The Vision: International collaboration around play, connection, and nervous system regulation as foundational to human flourishing.

  1. PERSONAL STORY: FROM SURGEON TO HEALER

Hanscom’s Journey

The presentation is interwoven with Hanscom’s personal narrative:

Professional Crisis:

  • Successful spine surgeon
  • Developed severe chronic pain himself (back, neck, burning sensations)
  • Anxiety, depression, and insomnia
  • Considered suicide
  • Realized surgery couldn’t solve his problem

The Turning Point:

  • Discovered neuroplasticity research
  • Implemented expressive writing
  • Learned to stop fighting his symptoms
  • Gradually recovered completely

Career Transformation:

  • Stopped performing elective spine surgery
  • Developed the “Back in Control” program
  • Now dedicates work to helping others understand neuroplastic pain
  • Advocates for system-wide changes in pain treatment

The Credibility of Lived Experience

Hanscom’s story provides crucial credibility:

  • He’s not a theorist but someone who lived the nightmare
  • He understands the desperation and skepticism
  • His medical background allows him to bridge conventional and alternative approaches
  • His recovery demonstrates the principles work

 

  1. ADDRESSING SKEPTICISM AND RESISTANCE

Why People Resist This Approach

Hanscom explicitly addresses common objections:

“My pain is real!”

  • Response: Absolutely, it is. Neuroplastic pain is real pain. The brain creates it, so it’s genuine.

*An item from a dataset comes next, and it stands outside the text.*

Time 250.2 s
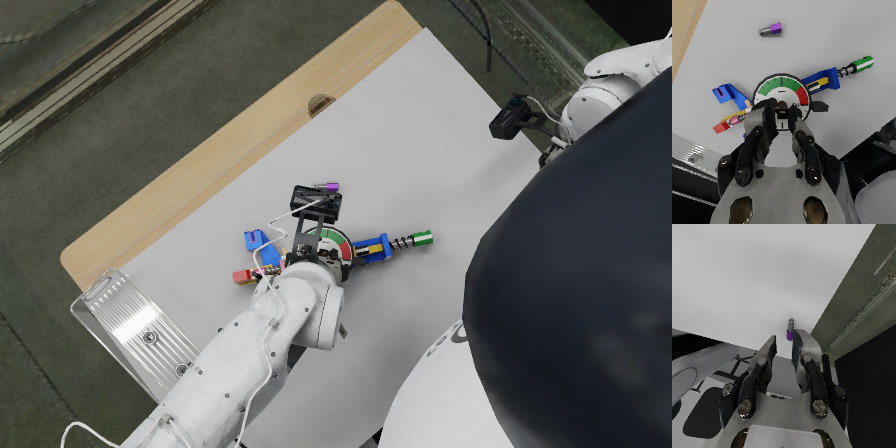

“But I have structural problems on my MRI!”

  • Response: Most people with the same findings have no pain. The structure isn’t the primary driver.

“I’ve tried everything; nothing works!”

  • Response: That’s precisely why this might work—because it’s fundamentally different from everything else.

“This sounds too simple/too hard”

  • Response: Simple concept, challenging implementation. It requires patience and practice.

“I can’t just accept pain; that’s giving up.”

  • Response: Acceptance isn’t resignation. It’s acknowledging reality so you can work with it effectively.

The Importance of Connecting to Skepticism

“Connect with your skepticism. Don’t believe a word I said. I’m serious. Because you’ve tried everything, nothing’s worked. Why should you believe David Hanscom?”

This validates rather than dismisses doubt, which:

  • Reduces resistance
  • Acknowledges the legitimate reasons for skepticism
  • Invites experimentation rather than demanding belief
  • Respects autonomy and intelligence

 

  1. THE ROLE OF RELATIONSHIPS AND SOCIAL CONNECTION

Relationships as Safety or Threat

The quality of relationships profoundly impacts chronic pain:

Threatening Relationships Create:

  • Constant vigilance and defensiveness
  • Suppression of authentic needs and feelings
  • Accumulation of resentment and hurt
  • Increased baseline threat load

Safe Relationships Provide:

  • Validation and emotional support
  • Permission to be authentic
  • Reduction in threat perception
  • Buffering against stress

The Narcissistic Pairing

Though not explicitly detailed in this transcript, Hanscom references dynamics where:

  • People with poor boundaries attract controlling partners
  • Chronic self-suppression leads to physical symptoms
  • Leaving toxic relationships often precedes pain improvement
  • Setting boundaries can be physically healing

Social Connection as Biological Necessity

Humans are fundamentally social creatures:

  • Isolation registers as a life threat to the unconscious brain
  • Belonging signals safety and survival enhancement
  • Quality matters more than quantity of connections
  • Authentic relating (not performing) provides benefit

 

  1. CONSCIOUSNESS, THE UNCONSCIOUS, AND IDENTITY

The Nature of Consciousness

Hanscom explores deeper philosophical territory:

Consciousness Characteristics:

  • Processes minimal information (40-50 bits/second)
  • Creates narrative continuity (sense of self over time)
  • Generates meaning and interpretation
  • Produces the illusion of control

The Problem:

  • We identify with consciousness as “me”
  • We believe our conscious thoughts define reality
  • We trust conscious interpretation over unconscious wisdom
  • We fight unconscious processes with conscious will

The Unconscious as Ally, Not Enemy

A key reframing: The unconscious brain is trying to protect you, not torture you.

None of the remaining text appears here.